Your data presentation has been distorted by your failure to post in plain text. Surely you have been asked in the past to correct this issue?

>
> To do the exact trend test, we need to enumerate all the contingency table
> with the
> row and column margins fixed.

Er, how should that be done? A trend test? What is described above would be a general test of no association rather than a trend test. Please use clear language and be as specific as possible if you choose to respond.

> Find the probability corresponding to
> obtaining
> the corresponding contingency tables based on the multivariate
> hypergeometric distribution. Finally the pvalue is obtained by adding
> relevant probabilities.

If there is a trend under consideration, then I do not understand such a trend would be modeled under a hypergeometric distribution?

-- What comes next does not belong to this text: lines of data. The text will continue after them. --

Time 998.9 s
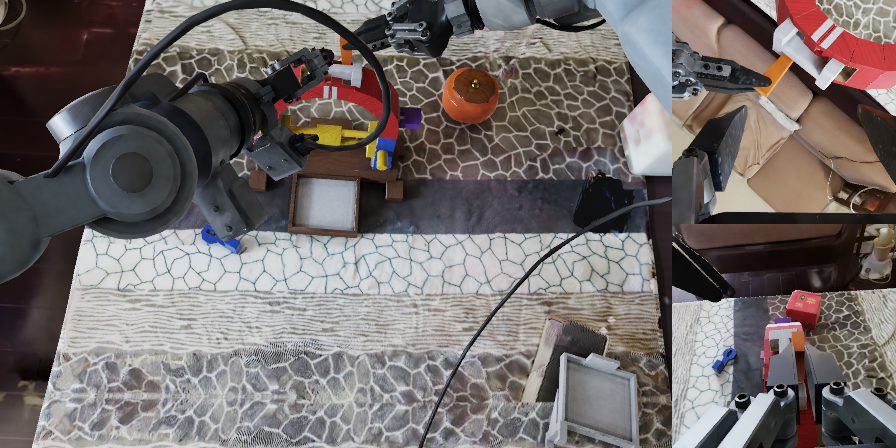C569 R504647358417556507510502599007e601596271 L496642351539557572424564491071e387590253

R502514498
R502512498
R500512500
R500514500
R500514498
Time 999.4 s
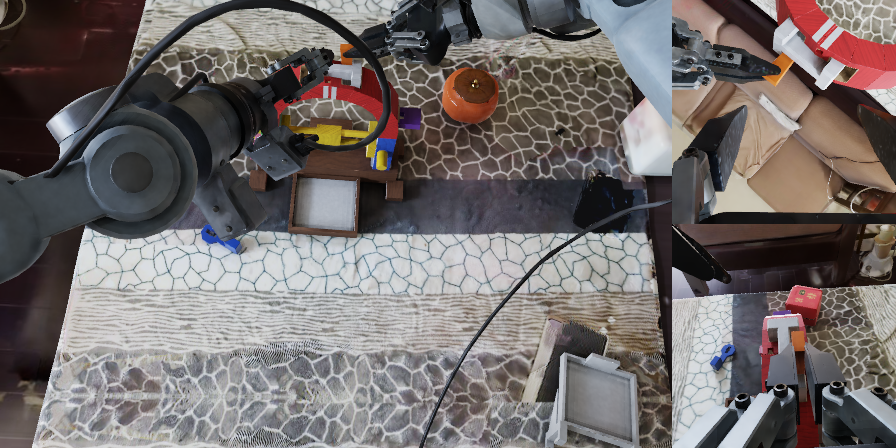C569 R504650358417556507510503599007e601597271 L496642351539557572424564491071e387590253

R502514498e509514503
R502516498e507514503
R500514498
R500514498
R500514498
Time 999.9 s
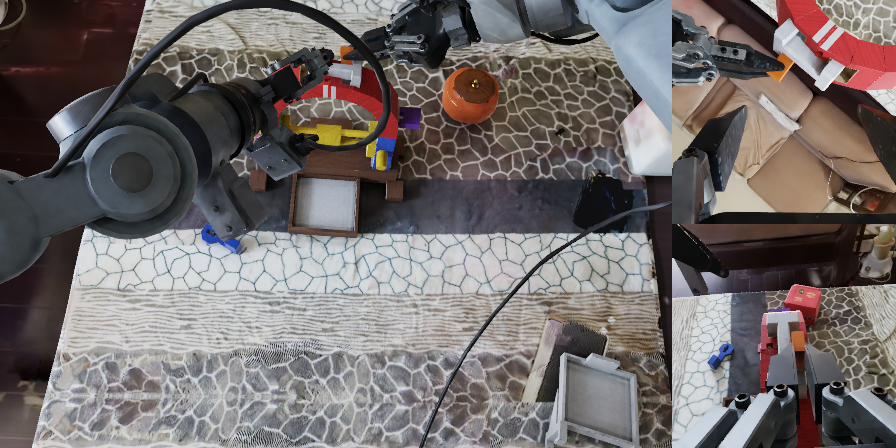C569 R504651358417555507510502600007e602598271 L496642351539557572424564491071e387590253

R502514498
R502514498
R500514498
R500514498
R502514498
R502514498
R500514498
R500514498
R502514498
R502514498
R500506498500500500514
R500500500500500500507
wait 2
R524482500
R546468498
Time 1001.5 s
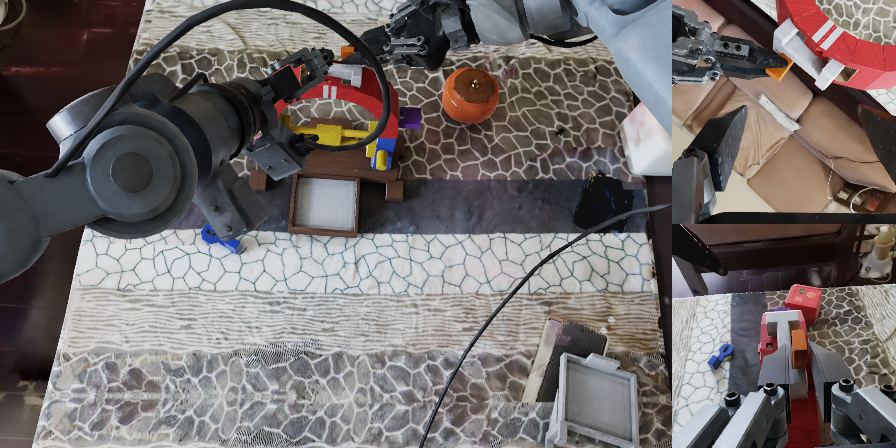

A hypergeometic distribution would suggest no trend, at least to my current understanding.

>
> Is there an R function that does this? if not, I am wondering whether it is
> possible to
> enumerate all possible contingency tables that has column sun and row sum
> fixed?

Wel, yes, that is possible and routinely done with `fisher.test`, but it is up to you to describe how that activity leads to a trend test.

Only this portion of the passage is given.